This particular operative, whose name was Douglas, had tracked down the shipping company Gloria used and offered their rep an outrageous bribe for the manifest of everything delivered to Gloria’s doorstep. Handmade soap, thirty bucks a bar. Expensive perfume. Pricy bath salts. Someone was living high.
Doolittle walked through the door. “Shouldn’t you be resting?”
“I’m saving the world,” I told him.
Doolittle looked mournful. “I’ll make us some hot chocolate.”
I went down the list of deliveries: books, blah-blah, more soap, antimosquito cream. Hmm. Georgia was in the grip of a drought. I hadn’t seen a mosquito in ages.
“Mosquito cream,” I said.
Derek raised his pen. “Boots. She went down to Carlos’s Footwear and got herself a pair of rubber boots two days before you killed her. Some kids from the Warren nagged her for change and she told them to piss off.”
Fatal mistake. Never upset the street kids.
“So we have water,” Jim said.
“In the original myth, Apep lived in the river,” Chandra said.
“Could he be somewhere in the Chattahoochee?” Derek asked.
“No.” Jim tapped the paper. “Too risky. The Chattahoochee is too shallow and too well patrolled. Half of the city’s shipping comes through it. The army would napalm a giant snake the moment they saw it.”
“So we either have lakes in the north or…” Derek pulled out a map. “Or the Suwanee.”
“The Suwanee River would work,” Jim said. “It’s deep and black water.”

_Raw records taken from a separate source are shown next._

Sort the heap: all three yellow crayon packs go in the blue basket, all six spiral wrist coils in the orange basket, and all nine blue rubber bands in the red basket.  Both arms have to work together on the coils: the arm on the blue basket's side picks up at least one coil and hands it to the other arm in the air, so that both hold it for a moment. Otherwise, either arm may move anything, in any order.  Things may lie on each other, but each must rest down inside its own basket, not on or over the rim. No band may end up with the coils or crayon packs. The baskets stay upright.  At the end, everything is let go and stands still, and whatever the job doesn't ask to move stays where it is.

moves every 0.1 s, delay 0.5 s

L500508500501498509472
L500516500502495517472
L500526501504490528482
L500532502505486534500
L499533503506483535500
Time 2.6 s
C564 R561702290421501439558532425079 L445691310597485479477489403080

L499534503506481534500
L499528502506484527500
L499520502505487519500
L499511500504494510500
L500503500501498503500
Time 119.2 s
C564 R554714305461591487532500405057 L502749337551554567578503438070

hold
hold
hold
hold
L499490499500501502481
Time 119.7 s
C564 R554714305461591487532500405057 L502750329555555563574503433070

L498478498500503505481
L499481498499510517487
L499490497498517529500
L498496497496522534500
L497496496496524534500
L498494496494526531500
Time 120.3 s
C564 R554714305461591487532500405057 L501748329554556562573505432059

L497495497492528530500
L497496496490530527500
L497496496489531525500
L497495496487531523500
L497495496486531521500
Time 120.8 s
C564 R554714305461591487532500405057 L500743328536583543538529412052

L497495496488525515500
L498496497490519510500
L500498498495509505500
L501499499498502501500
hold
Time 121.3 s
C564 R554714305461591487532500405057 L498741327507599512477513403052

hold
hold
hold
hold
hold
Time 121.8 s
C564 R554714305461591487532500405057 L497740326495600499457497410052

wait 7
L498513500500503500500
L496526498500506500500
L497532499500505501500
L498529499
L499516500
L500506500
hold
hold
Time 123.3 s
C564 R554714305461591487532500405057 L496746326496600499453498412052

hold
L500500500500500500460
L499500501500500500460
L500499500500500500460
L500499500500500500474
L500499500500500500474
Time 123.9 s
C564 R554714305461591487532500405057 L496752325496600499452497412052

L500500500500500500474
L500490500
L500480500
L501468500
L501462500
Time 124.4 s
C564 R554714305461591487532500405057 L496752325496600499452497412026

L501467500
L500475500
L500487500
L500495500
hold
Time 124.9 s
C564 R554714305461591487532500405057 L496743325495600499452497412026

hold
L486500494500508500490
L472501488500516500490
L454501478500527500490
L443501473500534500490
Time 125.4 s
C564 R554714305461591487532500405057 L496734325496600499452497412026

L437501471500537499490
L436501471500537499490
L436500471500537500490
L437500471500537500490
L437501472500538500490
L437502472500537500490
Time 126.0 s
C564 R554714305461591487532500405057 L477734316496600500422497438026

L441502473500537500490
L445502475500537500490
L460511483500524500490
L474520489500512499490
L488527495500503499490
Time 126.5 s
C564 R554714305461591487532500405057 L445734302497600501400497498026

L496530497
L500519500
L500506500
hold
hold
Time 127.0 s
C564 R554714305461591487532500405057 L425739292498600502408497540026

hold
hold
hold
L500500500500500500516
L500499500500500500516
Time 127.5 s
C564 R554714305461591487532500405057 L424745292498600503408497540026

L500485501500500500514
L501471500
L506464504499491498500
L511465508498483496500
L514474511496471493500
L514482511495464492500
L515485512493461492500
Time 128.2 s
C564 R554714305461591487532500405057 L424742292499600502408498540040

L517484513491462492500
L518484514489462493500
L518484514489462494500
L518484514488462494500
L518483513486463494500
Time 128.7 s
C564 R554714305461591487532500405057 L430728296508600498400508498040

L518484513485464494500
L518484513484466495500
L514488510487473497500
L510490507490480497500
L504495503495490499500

I dug through the manifests. “She put in an order with the teamsters for a large crate shipment to be shipped a couple of weeks ago. Supposedly glassware. It’s going to…Waycross.”
“Waycross, Georgia?” Jim asked.
“Yep.”
“That’s right on the edge of the Okefenokee swamp,” Derek said.
“There are also crate orders for Augusta and Tallahassee,” I said.
“We need a confirmation.” Jim dug through his papers.
Derek and I burrowed into our stacks.
“Pontoon!” Derek announced twenty minutes later. “She bought a pontoon boat.”
“When?” I looked through my notes on the shipping records.
“On the fourteenth. Took it off the lot.”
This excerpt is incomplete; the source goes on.